And the Covid epidemic has also, tragically, underlined the racial and ethnic inequalities in many societies, not least our own in the United Kingdom. The disproportionate impact of the virus on BAME communities is both heartbreaking and a reproach. The reasons for this particular tragedy are various and they require further, rigorous, investigation. But there can be no doubt that they reflect structural inequality in our society which has to be addressed.
As we seek to restore our fractured economies and heal our divided societies following the advent of this pandemic, we must also be aware of other, complex and unpredictable, challenges still to be overcome. Science and technology, invaluable tools in tackling this pandemic, will bring other, dramatic, benefits to our world in the near future. Big data, machine learning, artificial intelligence, robotics and further automation, 3D printing, quantum computing and other advances will transform the manufacturing and service economy. Genetic sequencing and screening, gene editing and other life science and biotech advances could enable transformations in healthcare and environmental stewardship.
All these developments have the potential to improve lives and livelihoods across the globe. But they also require us to think carefully about the moral questions they can raise.
We have seen all too recently how progress, enabled by technology, has brought gains but also exposed flaws in how we organise our societies.

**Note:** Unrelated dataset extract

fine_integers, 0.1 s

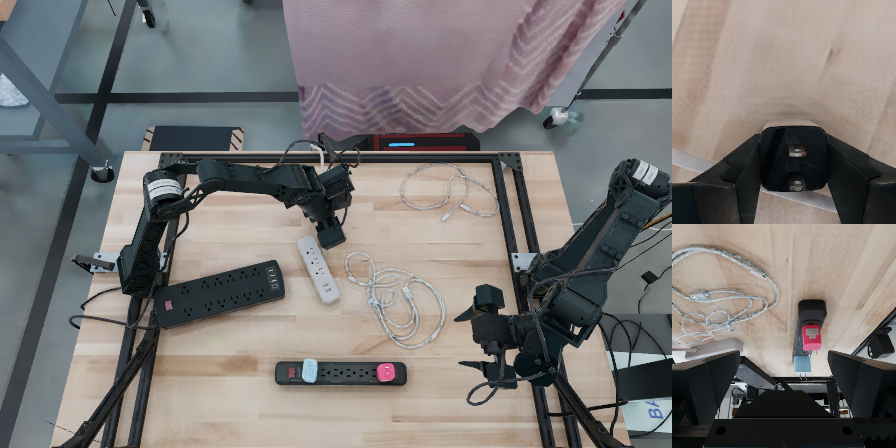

The development of our global financial systems enabled capital to be more efficiently allocated, risk to be more effectively hedged and innovation to be more powerfully incentivised – but these financial systems also created the conditions for hugely profound economic dislocation.
So, as we contemplate new technological and scientific breakthroughs we must also consider the ethical and political challenges they bring. Unless they are thoughtfully addressed, we risk further worsening the morbid symptoms of our times.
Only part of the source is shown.